DWI Arrest Mistakes NJ Police Make

openjailAmid all the fear and concern that a New Jersey driver feels when stopped on suspicion of driving while intoxicated and subsequently arrested, it’s often ignored that law enforcement has certain procedures that they are required to follow to make the arrest valid. If a law enforcement officer fails to follow the rules to making a DWI arrest, the charges might not stand up in court regardless of the circumstances. The following are some mistakes that are frequently made by New Jersey law enforcement officers when investigating and making an arrest for DWI.

Making An Improper Traffic Stop

Police officers can’t just stop a vehicle because they feel like it. There has to be probable cause to do so. In reality, of course, officers can stop a vehicle and find a reason to justify the stop. That strategy, however, will not work in a DWI case. If a driver hasn’t committed any illegal acts, hasn’t exhibited driving behavior consistent with DWI and there haven’t been witnesses alerting law enforcement to a driver who might be drunk, the police officer can’t simply stop the car for no reason. A driver who is arrested for DWI after an improper stop might be able to have the charges dismissed for that reason.

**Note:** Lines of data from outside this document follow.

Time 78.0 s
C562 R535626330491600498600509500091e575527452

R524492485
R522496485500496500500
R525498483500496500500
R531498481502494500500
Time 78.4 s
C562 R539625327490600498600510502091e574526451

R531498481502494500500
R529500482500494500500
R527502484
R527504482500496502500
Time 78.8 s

DWI Checkpoints Not Administered Legally

A NJ DWI checkpoint is a common strategy used by law enforcement in areas in which a number of DWIs have been committed or are likely to be committed. This can include a roadway that is near nightspots, bars, parks, beaches, concerts and sporting events. A checkpoint generally counts the number of cars that passes and takes, for example, every tenth car to do a spot check to see if the driver has been drinking. A driver is perfectly within his or her rights to try and avoid the checkpoint as long as no illegal maneuver such as a U-turn is taken. There are rules to putting a checkpoint in place and a law enforcement officer must have approval from superiors to do so. Drivers might not realize that while they are required to give the officer their personal information such as a driver’s license and registration at a checkpoint, they are not required to allow the officer to search the vehicle if such a request is made. The driver can simply say no in a polite manner.

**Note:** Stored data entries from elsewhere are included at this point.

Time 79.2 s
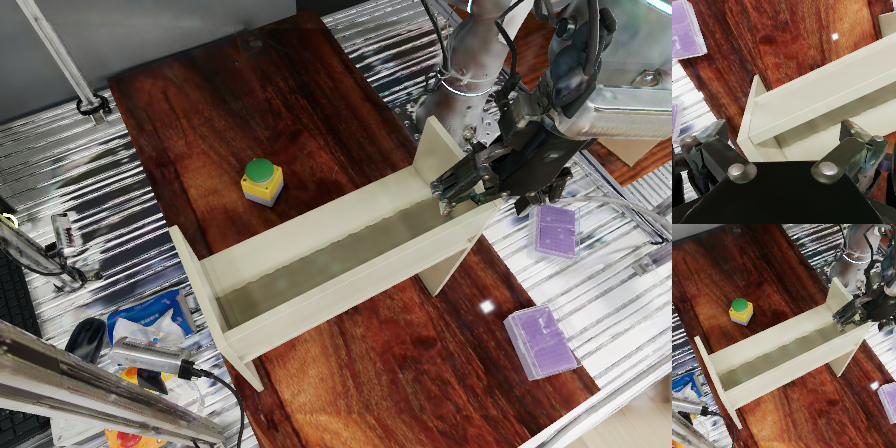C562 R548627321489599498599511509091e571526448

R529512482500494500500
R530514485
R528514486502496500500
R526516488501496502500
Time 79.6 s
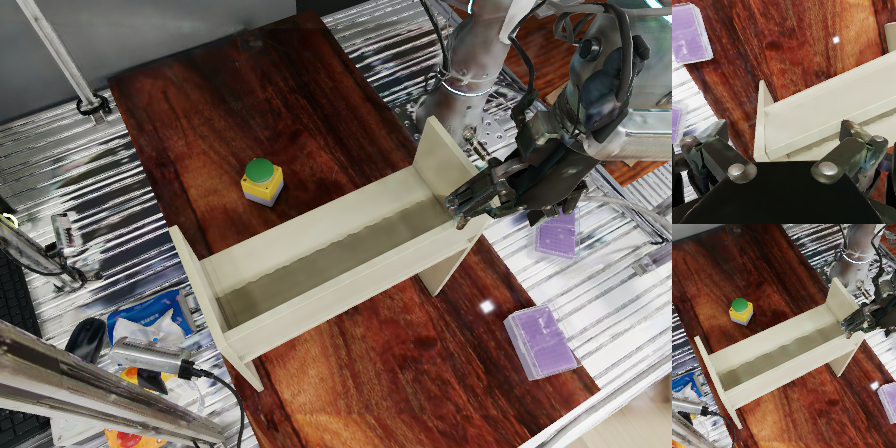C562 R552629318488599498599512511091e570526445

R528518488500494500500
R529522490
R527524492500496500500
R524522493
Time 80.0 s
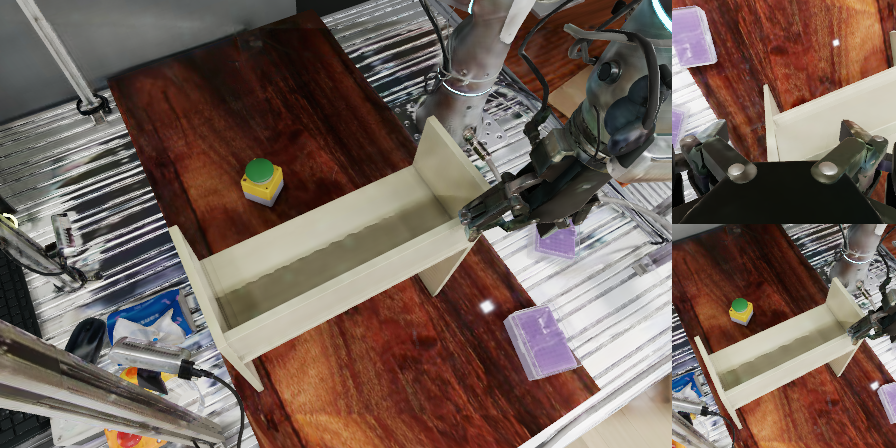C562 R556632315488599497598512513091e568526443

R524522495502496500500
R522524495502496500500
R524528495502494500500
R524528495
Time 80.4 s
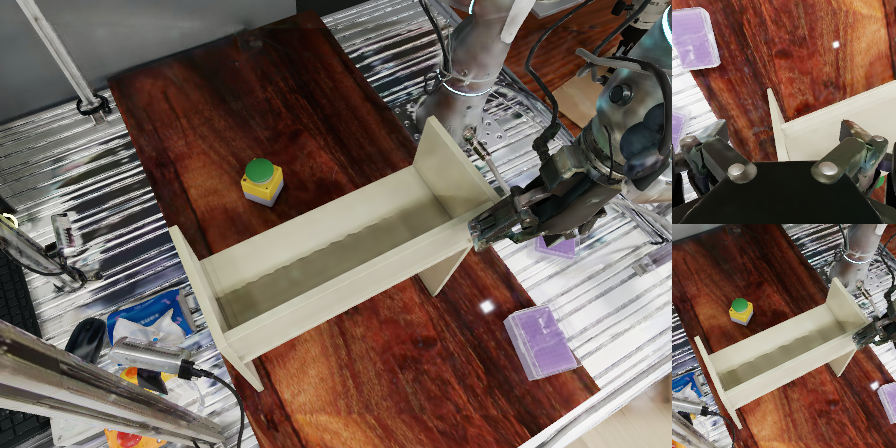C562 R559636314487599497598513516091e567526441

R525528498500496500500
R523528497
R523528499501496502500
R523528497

Giving Field Sobriety Tests Improperly Or Unfairly

Field sobriety tests are used by law enforcement as a gauge of whether there is a possible DWI being committed. There are standardized and non-standardized field sobriety tests. Standardized field sobriety tests are three tests that have been approved by the National Highway Traffic Safety Administration (NHTSA). They are the walk-and-turn test, the horizontal gaze nystagmus test and the one-leg stand test. Non-standardized tests are also used by law enforcement, but they are not universally accepted as proof of intoxication. These can include counting backwards and touching the finger to the nose.

With the standardized tests, even if a driver fails there could be a viable excuse as to why. The driver might have a medical condition making the horizontal gaze nystagmus test appear as if it was failed due to intoxication when it really wasn’t. If the road on which the other tests are given was graded or laden with rocks, it could have been difficult for the driver to complete them without appear intoxicated.

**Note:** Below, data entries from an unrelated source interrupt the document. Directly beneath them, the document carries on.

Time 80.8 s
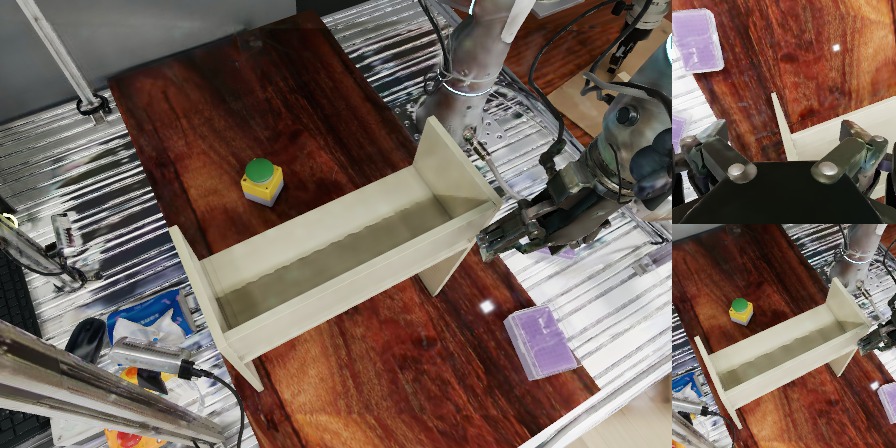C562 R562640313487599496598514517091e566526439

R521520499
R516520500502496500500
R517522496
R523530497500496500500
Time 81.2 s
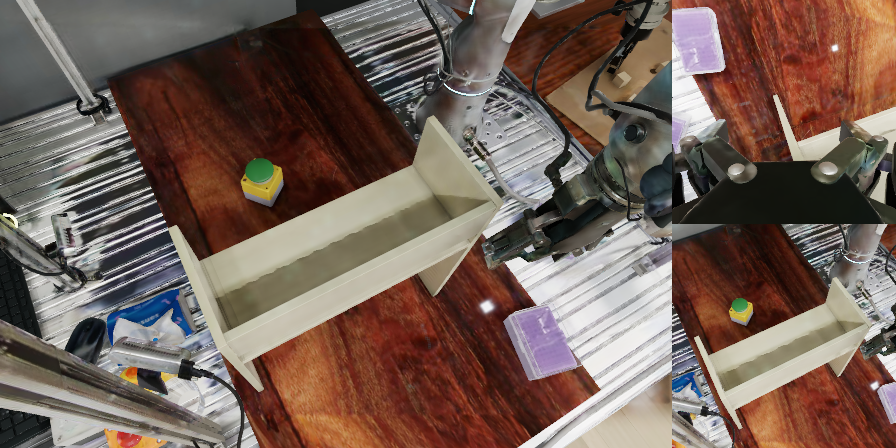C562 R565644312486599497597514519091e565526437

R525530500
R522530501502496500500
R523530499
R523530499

If these tests are deemed as having been given in an unfair manner, they might not be admissible in court.

Improperly Administered Breath Test

There’s a misplaced belief that the breathalyzer test results will lead to an automatic conviction if the driver registers a blood alcohol content (BAC) above the legal limit. In New Jersey, drivers age 21 and over who register 0.08% or higher will be arrested for DWI. If the driver is under age 21, the level is 0.04%. If it is a commercial driver, the level is 0.04%. However, many might not realize that the law enforcement officer must also follow certain protocol when giving a breathalyzer test. The machine itself must be properly calibrated and certified to be working correctly. If it is not or if the officer doesn’t wait the required amount of time with a 20 minute observation period of the driver before giving the test, the results could be thrown out of court.

Drivers Need To Understand Their Rights

As frightening as it can be to be confronted with DWI charges, drivers can’t allow that to send them in a self-destructive direction in the aftermath of the arrest. They need to know that law enforcement isn’t an unassailable force allowed to do whatever they want to keep the streets safe at the expense of the citizens’ rights. Drivers whose rights are violated by not being read their Miranda Rights, being given improper or unfair tests, or by being subject to an unjustified traffic stop could have the charges thrown out.

Because the penalties for a DWI conviction can be so severe with hefty fines, surcharges, the loss of driving privileges and potential jail time, drivers need to do anything they can to try and receive an acquittal. That includes knowing what police are and are not allowed to do when investigating a DWI.